Use direct deposit or set up automatic transfers from checking to ensure money goes into your savings every payday.
Set a Savings Goal
Knowing what you’re saving for is a big incentive to actually save. Use a spreadsheet or app to track your progress and stay motivated. Set calendar reminders to check in regularly and find ways to celebrate savings milestones.
Regularly Review Your Budget
Saving should be a line in your budget, not just what happens when you have something leftover after bills are paid. It’s good practice to review your budget at regular intervals — weekly, monthly, or quarterly depending on your needs. When you review your budget, look for ways to cut costs and save more.
Is a High-yield Savings Account Worth It?
If you can maintain the minimum required balance, a high-yield savings account could increase your savings balance a lot. After all, the rate on a high-yield account is often 10 to 20 times higher than that of a regular savings account. With compound interest, the difference over ten years could be substantial.
Let’s look at an example. Say you open a savings account with $500 and continue contributing $50 at the end of each month. The account offers an interest rate of 0.25% compounded monthly. In ten years, you would have saved $6,500.00 and earned $87.64 in interest, for a total of $6,587.64.
How much more would you earn with a high-yield account? Assume everything stays the same, except this time your account has a rate of 4.00%. Now at the end of ten years you’ll have earned $1,607 in interest, for a total of $8,107.91.

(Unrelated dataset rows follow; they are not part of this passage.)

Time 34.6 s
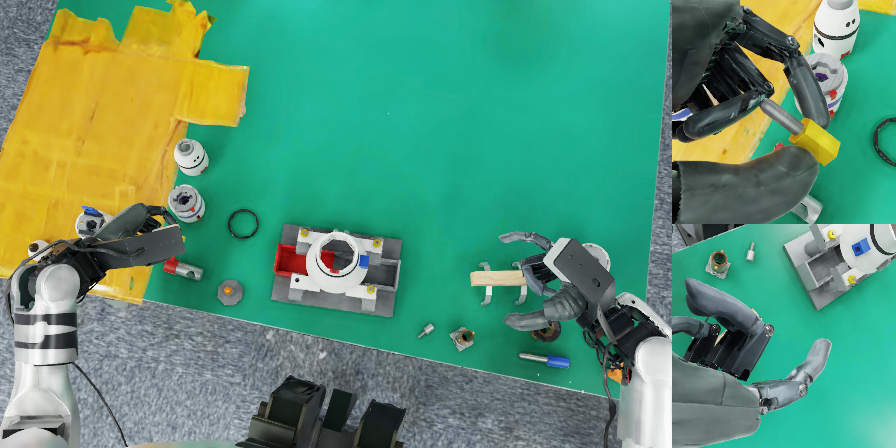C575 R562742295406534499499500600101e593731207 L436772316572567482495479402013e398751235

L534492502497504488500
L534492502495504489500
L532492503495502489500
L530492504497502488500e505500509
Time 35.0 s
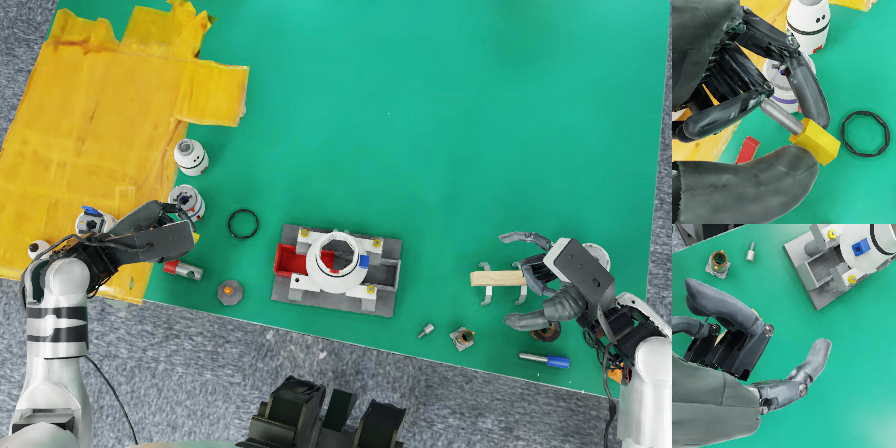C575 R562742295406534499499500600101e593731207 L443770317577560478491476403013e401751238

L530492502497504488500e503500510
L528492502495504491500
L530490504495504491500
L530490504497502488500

If you can maintain the minimum required balance, a high-yield savings account could increase your savings balance a lot.

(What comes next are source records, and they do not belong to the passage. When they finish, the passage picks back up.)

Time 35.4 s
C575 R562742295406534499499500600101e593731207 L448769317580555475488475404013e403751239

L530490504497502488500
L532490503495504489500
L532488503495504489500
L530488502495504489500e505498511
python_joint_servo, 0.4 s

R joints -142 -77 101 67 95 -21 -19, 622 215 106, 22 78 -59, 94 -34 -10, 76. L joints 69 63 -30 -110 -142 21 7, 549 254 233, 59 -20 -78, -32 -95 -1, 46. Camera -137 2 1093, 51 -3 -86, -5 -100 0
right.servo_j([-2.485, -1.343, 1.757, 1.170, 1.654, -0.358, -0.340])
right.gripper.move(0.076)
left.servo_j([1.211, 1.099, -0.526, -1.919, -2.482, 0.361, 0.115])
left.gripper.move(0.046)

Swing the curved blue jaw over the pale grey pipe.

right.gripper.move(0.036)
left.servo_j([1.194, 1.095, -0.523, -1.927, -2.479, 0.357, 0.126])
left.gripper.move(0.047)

How to Open a Savings Account
Once you’ve done your homework and compared different accounts and financial institutions, opening a savings account is simple. Again, be sure to look at the APY (not just the interest rate), consider any fees, and make sure the bank or credit union has positive reviews.
Next, get your paperwork together. Different institutions may require different documentation, but generally you’ll need:
A government-issued ID such as a driver’s license or passport
Your Social Security number
Proof of address
Phone number and email address
Many banks and credit unions allow people to open savings accounts online, but you can open an account in person at a local branch if you prefer. Make sure you have your opening balance ready to deposit.
Once your account is open, set up your account online or through the financial institution’s mobile app so you can easily manage your account. You’ll likely need access through their website or app to view your balance, move money, set up automatic transfers, and track your savings progress. Be sure you store your login credentials safely.
The Takeaway
A savings account is the Swiss Army knife of financial tools. Whether you’re looking to improve cash flow, warding off debt, or building for the future, the right savings account will get you there.